Anomalous nodes are defined as those nodes that deviate significantly from other nodes in the structure and attributes. Discovering anomalous connections in the network, nodes with anomalous behavior, nodes containing anomalous information, etc. can be abstracted as anomaly detection problems for graphs. The anomalous transactions in the data are usually some illegal violations such as money laundering, tax evasion, illegal financing and fraud. These transactions usually have different values from other nodes in terms of characteristics such as time step, transaction amount, number of inputs and outputs. Through the above analysis, the anomaly score of a node can be measured by the network structure and attribute reconstruction error.
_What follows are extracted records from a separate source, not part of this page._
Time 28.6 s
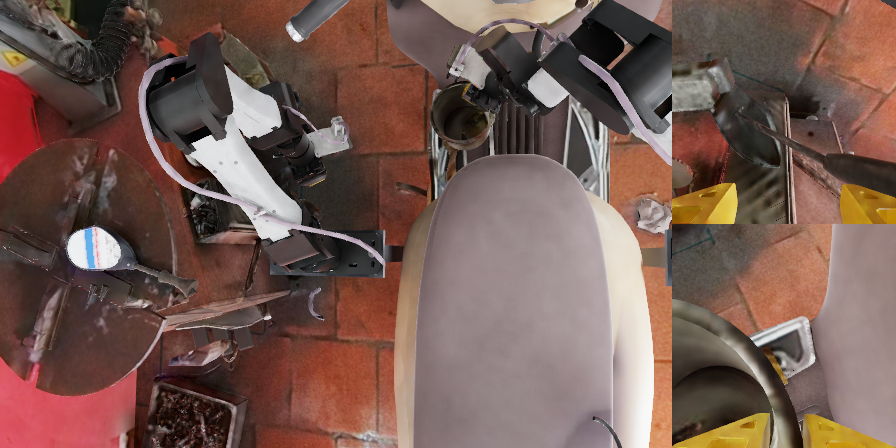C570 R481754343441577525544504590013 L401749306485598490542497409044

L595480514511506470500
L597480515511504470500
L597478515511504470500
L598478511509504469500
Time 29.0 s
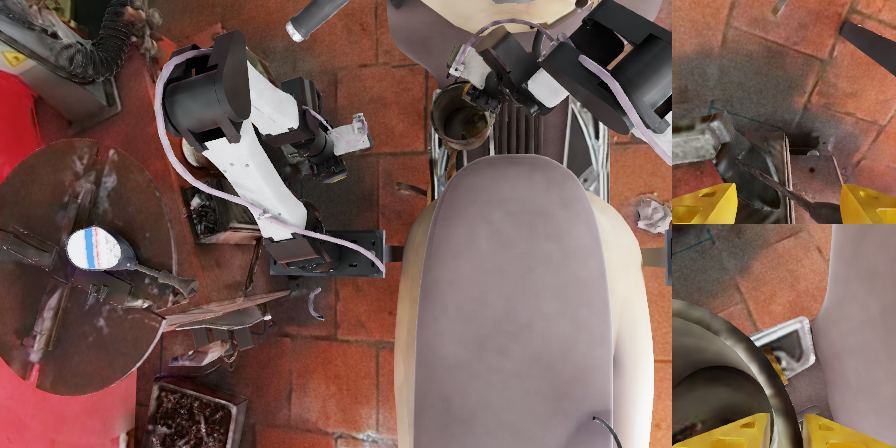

The embedding reconstruction method can filter out nodes with rare topology or node attributes, and the reconstructed network is generated by an induction of the features of normal nodes that occupy the majority of the original data. Therefore, if the structural and attribute information of a node is reconstructed and still approximates the original state, then it is a normal node with a high probability. Otherwise, it may be more different from the majority of nodes, i.e., anomalous node.
In the anomaly detection stage, the anomaly score of each node is calculated by combining its connection and attribute information based on the reconstructed error of the matrix. The anomaly scores are arranged in descending order of the nodes, and the nodes with higher scores are more likely to have anomalies. Nodes with scores higher than \({\theta }\)are marked as predicted anomalies and compared with their true labels, and the detection effectiveness of the algorithm is judged using various evaluation metrics. \({\theta }\)is taken in relation to the distribution of anomaly scores.